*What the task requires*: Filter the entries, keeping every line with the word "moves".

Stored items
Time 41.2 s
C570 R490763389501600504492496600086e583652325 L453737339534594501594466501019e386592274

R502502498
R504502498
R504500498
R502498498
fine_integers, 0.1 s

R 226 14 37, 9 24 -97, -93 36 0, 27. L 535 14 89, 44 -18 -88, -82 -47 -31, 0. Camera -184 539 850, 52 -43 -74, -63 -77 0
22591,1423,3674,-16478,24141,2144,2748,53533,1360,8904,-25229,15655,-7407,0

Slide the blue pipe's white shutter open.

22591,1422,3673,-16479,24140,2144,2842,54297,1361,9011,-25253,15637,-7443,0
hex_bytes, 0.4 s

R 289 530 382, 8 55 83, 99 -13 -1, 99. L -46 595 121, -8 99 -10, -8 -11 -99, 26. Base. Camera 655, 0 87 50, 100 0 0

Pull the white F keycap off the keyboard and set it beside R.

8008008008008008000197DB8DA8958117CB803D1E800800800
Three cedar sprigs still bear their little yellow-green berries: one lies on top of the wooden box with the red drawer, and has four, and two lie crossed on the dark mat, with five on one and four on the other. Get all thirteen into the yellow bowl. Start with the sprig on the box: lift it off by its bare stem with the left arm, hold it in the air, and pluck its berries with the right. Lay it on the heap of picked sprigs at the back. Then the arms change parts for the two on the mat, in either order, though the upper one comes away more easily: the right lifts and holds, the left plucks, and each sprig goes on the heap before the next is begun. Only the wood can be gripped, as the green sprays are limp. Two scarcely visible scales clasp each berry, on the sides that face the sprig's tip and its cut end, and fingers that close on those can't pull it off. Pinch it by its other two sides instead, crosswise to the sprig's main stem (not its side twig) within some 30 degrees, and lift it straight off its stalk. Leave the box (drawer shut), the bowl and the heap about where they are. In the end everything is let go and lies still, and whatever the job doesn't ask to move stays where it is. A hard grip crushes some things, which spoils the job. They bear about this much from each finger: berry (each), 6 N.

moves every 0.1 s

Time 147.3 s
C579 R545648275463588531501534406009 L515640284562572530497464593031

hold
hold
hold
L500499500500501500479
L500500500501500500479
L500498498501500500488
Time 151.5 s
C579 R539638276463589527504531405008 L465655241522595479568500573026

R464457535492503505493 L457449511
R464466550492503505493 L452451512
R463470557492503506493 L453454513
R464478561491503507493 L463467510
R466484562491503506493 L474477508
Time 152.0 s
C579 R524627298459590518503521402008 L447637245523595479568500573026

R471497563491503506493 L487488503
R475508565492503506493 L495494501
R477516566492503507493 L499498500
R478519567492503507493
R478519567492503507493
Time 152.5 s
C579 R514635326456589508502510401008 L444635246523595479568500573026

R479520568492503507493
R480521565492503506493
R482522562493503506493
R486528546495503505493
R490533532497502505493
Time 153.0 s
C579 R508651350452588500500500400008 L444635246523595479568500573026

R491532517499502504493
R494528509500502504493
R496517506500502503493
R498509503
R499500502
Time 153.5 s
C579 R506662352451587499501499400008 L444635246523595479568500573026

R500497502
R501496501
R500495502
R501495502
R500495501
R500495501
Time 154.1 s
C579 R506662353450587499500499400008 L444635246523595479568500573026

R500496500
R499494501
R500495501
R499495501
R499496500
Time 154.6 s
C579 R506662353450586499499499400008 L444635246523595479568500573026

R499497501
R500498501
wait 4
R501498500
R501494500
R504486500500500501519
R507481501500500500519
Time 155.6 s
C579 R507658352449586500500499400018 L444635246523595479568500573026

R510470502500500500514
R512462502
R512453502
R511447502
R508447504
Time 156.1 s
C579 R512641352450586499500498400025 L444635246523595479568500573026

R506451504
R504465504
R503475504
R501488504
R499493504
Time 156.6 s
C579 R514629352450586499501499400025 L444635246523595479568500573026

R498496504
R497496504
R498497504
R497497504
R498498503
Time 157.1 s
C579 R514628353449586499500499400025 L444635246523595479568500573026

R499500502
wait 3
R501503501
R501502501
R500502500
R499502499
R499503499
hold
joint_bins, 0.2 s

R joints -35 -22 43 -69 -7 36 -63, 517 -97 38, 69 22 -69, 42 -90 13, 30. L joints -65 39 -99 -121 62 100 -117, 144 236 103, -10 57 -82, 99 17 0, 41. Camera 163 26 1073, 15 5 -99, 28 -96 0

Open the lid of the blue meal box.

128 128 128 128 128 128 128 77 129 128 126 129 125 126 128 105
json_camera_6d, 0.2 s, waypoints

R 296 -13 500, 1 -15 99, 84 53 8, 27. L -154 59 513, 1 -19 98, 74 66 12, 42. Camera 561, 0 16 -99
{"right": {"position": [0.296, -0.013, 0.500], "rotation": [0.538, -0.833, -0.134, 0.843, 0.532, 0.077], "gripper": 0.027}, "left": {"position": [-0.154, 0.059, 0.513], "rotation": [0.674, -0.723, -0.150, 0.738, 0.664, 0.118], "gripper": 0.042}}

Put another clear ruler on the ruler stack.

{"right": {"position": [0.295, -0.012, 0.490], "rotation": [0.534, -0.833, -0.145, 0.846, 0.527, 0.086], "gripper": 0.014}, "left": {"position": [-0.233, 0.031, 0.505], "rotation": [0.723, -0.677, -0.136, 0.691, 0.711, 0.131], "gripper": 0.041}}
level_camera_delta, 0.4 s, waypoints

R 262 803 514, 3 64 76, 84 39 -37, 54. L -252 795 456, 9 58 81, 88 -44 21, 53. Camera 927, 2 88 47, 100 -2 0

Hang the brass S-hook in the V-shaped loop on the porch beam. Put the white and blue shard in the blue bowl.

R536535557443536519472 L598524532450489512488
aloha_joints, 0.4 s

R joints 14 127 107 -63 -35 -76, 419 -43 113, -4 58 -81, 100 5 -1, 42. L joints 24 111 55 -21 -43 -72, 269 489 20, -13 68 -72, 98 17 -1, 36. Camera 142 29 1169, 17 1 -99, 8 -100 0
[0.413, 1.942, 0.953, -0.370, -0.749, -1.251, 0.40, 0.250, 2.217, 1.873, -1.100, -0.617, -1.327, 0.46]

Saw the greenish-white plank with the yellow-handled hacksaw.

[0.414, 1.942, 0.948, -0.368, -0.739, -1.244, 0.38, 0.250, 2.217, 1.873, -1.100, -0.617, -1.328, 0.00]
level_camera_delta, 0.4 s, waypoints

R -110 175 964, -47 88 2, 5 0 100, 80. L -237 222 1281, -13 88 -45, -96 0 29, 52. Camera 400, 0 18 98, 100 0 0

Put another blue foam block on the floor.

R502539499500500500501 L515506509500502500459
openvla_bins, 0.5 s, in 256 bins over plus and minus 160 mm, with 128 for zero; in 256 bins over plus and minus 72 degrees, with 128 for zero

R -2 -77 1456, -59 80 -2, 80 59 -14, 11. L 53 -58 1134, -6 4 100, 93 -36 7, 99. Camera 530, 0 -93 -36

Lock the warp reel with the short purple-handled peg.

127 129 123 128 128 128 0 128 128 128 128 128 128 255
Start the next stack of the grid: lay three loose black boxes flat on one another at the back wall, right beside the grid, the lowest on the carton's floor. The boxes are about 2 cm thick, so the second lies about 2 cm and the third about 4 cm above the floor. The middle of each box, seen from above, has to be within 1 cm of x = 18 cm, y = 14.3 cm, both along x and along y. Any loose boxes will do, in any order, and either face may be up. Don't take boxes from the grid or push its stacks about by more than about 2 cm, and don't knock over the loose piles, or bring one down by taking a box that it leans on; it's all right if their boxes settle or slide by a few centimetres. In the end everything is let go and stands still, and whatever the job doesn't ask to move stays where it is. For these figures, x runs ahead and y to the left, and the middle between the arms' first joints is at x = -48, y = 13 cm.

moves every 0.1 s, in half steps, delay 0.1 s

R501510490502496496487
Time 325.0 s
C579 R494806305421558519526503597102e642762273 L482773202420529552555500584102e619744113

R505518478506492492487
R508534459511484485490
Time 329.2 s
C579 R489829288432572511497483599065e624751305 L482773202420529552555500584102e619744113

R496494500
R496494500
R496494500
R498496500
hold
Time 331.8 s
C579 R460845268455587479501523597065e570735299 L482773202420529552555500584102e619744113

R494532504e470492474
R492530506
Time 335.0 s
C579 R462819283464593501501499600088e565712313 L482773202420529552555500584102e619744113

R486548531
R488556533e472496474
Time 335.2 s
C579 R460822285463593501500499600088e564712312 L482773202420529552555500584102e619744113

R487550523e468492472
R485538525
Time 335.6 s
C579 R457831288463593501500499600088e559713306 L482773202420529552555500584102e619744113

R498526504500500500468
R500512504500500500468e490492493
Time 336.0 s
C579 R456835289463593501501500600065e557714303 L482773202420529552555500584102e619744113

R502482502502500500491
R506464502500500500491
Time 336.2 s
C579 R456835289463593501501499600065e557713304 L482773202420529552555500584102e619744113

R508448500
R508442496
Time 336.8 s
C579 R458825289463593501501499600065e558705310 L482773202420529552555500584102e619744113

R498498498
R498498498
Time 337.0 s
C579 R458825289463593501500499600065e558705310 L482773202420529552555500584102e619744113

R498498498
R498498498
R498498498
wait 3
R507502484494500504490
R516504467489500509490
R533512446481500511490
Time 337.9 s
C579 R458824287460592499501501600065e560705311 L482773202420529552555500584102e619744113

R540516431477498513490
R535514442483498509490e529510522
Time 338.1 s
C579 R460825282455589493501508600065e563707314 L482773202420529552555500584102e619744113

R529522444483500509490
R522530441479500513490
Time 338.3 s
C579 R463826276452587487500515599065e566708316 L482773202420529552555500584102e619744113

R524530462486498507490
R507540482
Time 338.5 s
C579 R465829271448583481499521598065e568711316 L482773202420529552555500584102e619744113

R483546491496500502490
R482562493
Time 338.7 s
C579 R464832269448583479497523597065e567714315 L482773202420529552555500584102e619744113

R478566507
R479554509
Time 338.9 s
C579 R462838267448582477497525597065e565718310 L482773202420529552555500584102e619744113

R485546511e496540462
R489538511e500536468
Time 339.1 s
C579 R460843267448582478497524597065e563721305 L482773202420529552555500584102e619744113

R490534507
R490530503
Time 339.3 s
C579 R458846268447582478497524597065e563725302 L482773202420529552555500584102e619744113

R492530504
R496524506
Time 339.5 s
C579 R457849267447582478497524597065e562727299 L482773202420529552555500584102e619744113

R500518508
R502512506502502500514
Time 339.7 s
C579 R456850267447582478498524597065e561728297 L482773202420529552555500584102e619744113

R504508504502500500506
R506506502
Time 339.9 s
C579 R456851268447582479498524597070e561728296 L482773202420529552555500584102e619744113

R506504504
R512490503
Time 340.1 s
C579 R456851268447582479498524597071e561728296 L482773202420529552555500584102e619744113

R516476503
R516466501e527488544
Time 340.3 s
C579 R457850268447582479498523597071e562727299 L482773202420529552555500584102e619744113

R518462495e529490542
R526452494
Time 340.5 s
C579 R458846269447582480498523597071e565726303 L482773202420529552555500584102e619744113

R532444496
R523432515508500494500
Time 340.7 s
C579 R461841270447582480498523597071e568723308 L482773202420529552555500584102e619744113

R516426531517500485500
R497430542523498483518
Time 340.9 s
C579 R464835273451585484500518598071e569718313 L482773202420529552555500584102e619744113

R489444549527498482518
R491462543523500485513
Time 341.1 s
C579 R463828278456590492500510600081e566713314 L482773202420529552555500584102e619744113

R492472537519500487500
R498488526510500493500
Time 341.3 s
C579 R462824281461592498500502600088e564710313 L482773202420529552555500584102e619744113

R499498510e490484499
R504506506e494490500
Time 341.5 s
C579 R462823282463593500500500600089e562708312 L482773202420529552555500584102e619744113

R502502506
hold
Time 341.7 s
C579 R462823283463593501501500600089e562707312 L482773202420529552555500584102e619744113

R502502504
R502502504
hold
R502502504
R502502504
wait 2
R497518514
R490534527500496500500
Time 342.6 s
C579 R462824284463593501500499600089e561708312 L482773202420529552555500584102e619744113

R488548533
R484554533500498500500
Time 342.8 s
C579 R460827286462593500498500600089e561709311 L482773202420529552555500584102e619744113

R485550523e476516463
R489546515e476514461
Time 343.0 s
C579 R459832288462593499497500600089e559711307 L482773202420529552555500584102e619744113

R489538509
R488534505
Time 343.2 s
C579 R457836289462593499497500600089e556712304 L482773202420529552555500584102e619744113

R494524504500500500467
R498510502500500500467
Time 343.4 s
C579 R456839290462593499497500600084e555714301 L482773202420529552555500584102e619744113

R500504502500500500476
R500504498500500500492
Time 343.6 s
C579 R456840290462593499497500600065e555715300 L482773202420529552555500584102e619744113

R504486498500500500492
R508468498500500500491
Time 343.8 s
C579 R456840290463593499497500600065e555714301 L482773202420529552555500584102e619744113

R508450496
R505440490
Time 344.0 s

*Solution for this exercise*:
moves every 0.1 s
moves every 0.1 s, in half steps, delay 0.1 s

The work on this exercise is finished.